Demo Tolak Omnibus Law, Ratusan Mahasiswa dan Pelajar Pasaman Barat Basah Kuyup


Pasaman Barat,Figurnews.com

Hujan dari pagi Kamis (8/10) di Pasaman Barat tidak menyurutkan semangat Aliansi mahasiswa Pasaman Barat  unjuk rasa (UNRAS) penolakan Undang-Undang Cipta Lapangan Kerja (Omnisbus Law) yang baru disahkan Parlemen DPR RI, unras  tetap dilakukan di halaman kantor DPRD Pasaman Barat (Pasbar), hingga Kamis Sore.

Meski ditengah guyuran hujan deras tidak menyurutkan aksi yang dilakukan oleh gabungan mahasiswa tersebut menolak Omnibus Law atau UU Cipta Kerja (Ciptaker) yang baru disahkan oleh Dewan Perwakilan Rakyat (DPR) Republik Indonesia.

"Kami sebagai mahasiswa juru bicara rakyat menolak UU Cipta Kerja, karena merugikan kaum buruh, walaupun basah kuyup diguyur air hujan, tidak menyurutkan semangat kami," sebut Habibi salah seorang orator.

Menurut mereka para wakil rakyat tidak pro rakyat dan telah memperkosa hak-hak rakyat. Lanjut Habibi,  negara ini sedang dirampok oleh kaum elit politik untuk itu mereka turun serentak.
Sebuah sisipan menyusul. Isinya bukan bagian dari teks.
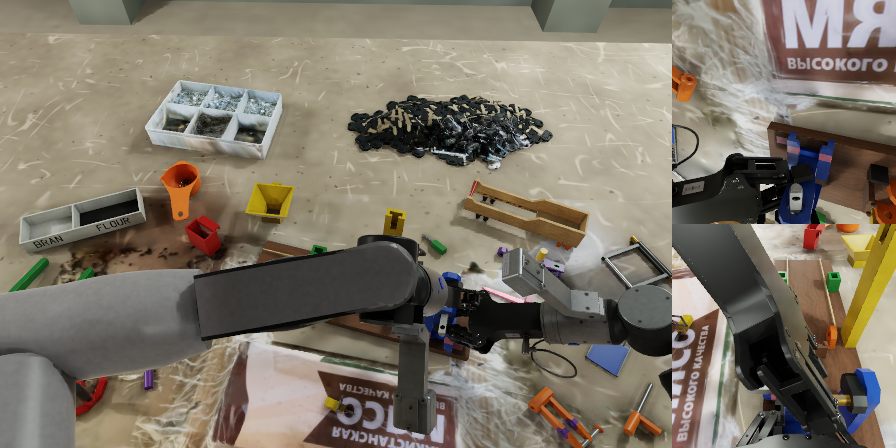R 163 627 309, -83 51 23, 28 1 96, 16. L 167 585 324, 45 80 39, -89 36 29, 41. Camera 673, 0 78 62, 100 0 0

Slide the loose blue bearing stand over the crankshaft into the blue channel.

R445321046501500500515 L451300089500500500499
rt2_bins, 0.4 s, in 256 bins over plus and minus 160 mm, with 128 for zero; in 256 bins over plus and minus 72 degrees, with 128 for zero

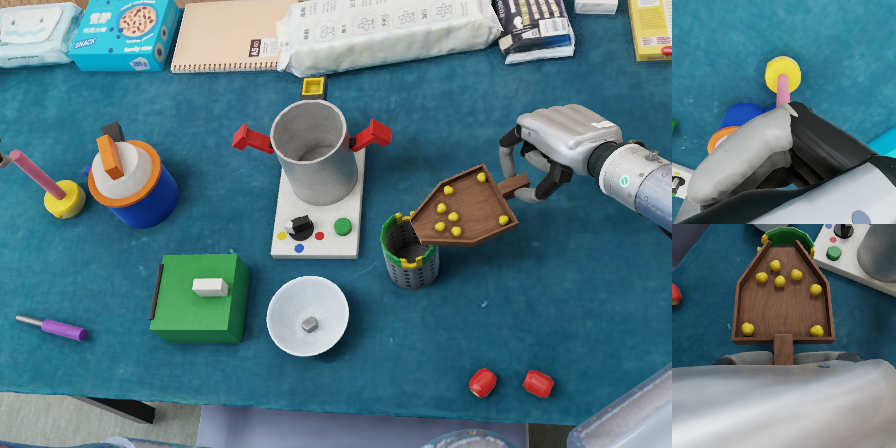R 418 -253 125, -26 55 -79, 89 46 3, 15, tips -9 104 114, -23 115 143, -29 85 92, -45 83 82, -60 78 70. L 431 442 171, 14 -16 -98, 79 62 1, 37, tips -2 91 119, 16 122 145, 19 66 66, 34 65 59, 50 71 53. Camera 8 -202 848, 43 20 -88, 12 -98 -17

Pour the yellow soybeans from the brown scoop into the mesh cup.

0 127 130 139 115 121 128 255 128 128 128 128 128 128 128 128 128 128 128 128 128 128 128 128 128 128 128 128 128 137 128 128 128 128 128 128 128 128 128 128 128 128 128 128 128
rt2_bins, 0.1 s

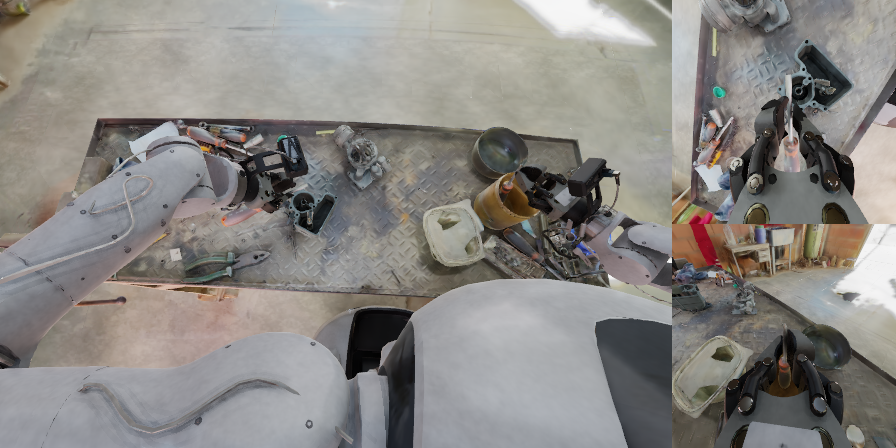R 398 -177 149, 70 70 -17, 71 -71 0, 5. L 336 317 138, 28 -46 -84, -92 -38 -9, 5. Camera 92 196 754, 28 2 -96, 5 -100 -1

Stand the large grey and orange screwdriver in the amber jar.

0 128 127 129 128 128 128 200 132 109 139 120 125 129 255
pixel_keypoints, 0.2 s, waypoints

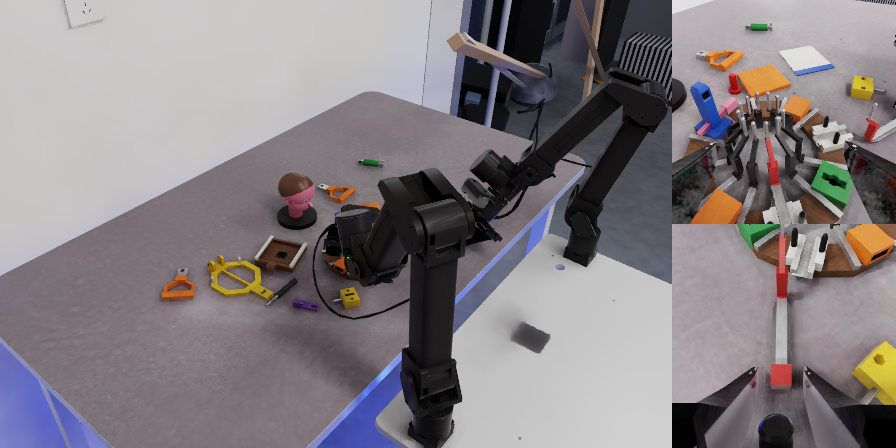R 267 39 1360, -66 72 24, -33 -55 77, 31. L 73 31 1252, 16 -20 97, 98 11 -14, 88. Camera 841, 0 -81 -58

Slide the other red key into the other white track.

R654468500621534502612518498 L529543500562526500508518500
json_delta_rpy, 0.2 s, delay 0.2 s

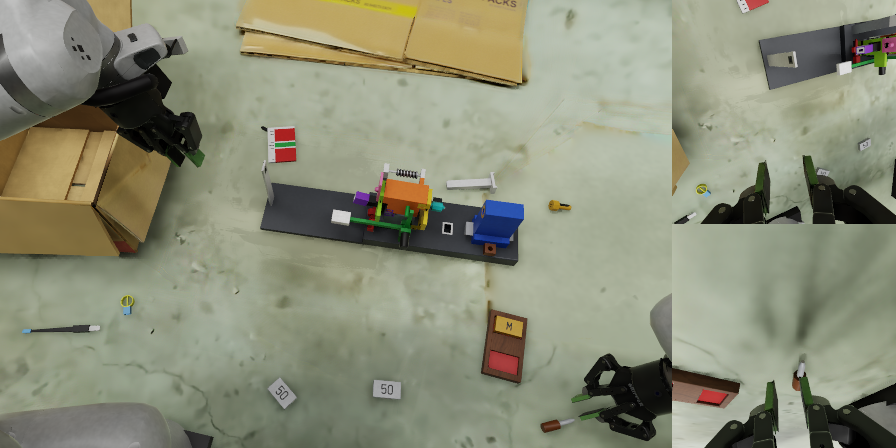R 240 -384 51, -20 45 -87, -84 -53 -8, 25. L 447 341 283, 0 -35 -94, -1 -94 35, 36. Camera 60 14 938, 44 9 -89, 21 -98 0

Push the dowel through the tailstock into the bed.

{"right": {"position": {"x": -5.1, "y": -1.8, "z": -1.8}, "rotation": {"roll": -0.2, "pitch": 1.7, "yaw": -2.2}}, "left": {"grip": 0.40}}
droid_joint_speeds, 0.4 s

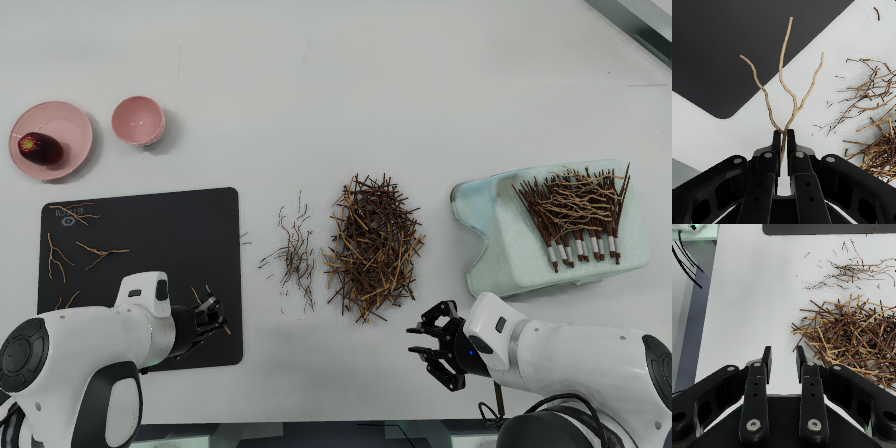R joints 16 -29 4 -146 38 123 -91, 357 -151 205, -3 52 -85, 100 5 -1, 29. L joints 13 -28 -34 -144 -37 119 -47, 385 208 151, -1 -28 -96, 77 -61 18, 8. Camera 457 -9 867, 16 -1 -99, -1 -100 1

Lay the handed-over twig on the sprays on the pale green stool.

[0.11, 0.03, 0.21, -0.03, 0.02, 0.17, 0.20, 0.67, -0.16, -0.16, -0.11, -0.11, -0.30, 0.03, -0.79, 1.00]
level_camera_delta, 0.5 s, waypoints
"Negara ini sedang dirampok dan negara ini sakit. Kita disini juga berjuang dan sama dengan kawan-kawan mahasiswa di pusat dan daerah lain bergerak demi membela rakyat," pungkasnya 

Ia juga sangat menyesalkan setiap mahasiswa berunjuk rasa mereka selalu dihadapkan dengan aparat penegak hukum. Namun disetiap pemilu para wakil rakyat itu dengan wajah malaikat mengetok pintu-pintu rumah warga.
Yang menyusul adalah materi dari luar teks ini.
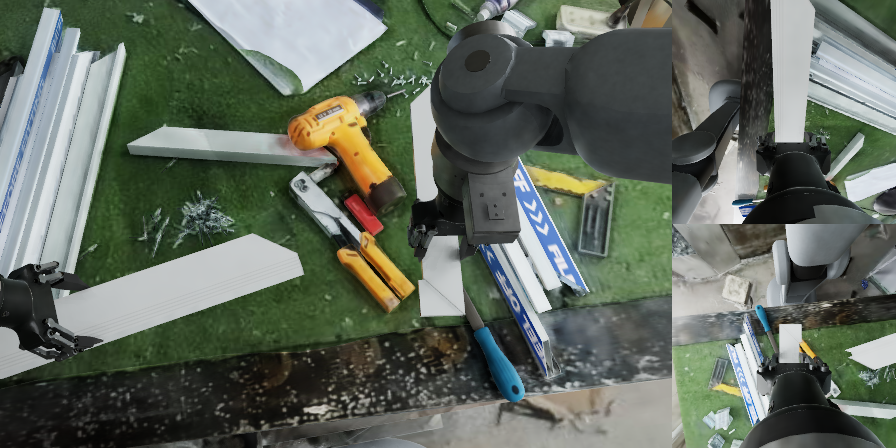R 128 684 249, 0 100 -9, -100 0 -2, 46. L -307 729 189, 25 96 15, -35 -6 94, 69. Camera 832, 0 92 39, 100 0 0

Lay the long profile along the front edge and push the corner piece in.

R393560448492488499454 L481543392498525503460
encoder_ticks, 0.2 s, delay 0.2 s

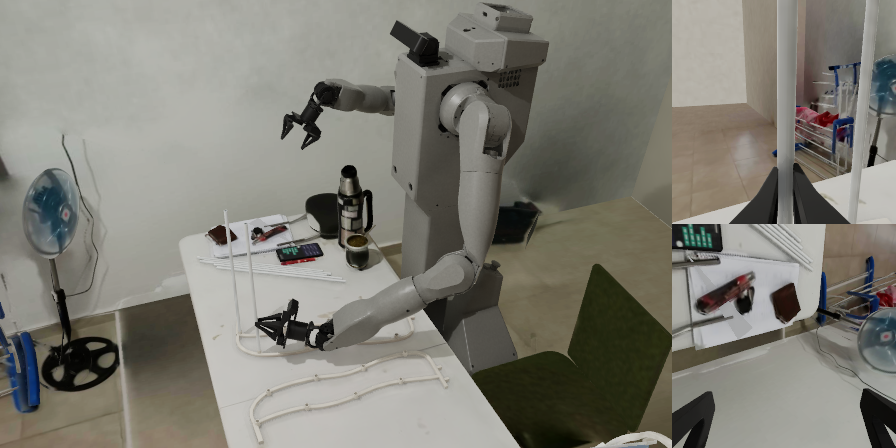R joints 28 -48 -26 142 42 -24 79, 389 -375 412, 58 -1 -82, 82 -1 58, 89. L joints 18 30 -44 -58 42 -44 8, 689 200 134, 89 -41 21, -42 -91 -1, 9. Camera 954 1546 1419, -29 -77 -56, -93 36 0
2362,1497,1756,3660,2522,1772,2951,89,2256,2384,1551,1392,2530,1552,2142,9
"Ketika kami berunjuk rasa, kami selalu dihadapkan dengan aparat penegak hukum. Namun ketika hendak pemilu para wakil rakyat kami ini dengan wajah manis mengetok rumah kami minta dipilih, sekarang kemana mereka, kemana ?," sesalnya.

"Kami hadir disini sebagai pembela masyarakat dan kami disini karena melihat negara ini sedang tidak baik. Kalian itu harus pro rakyat pak dewan terhormat, kalian itu dipilih oleh rakyat bukan dilotre, jangan buat susah rakyat," sambungnya.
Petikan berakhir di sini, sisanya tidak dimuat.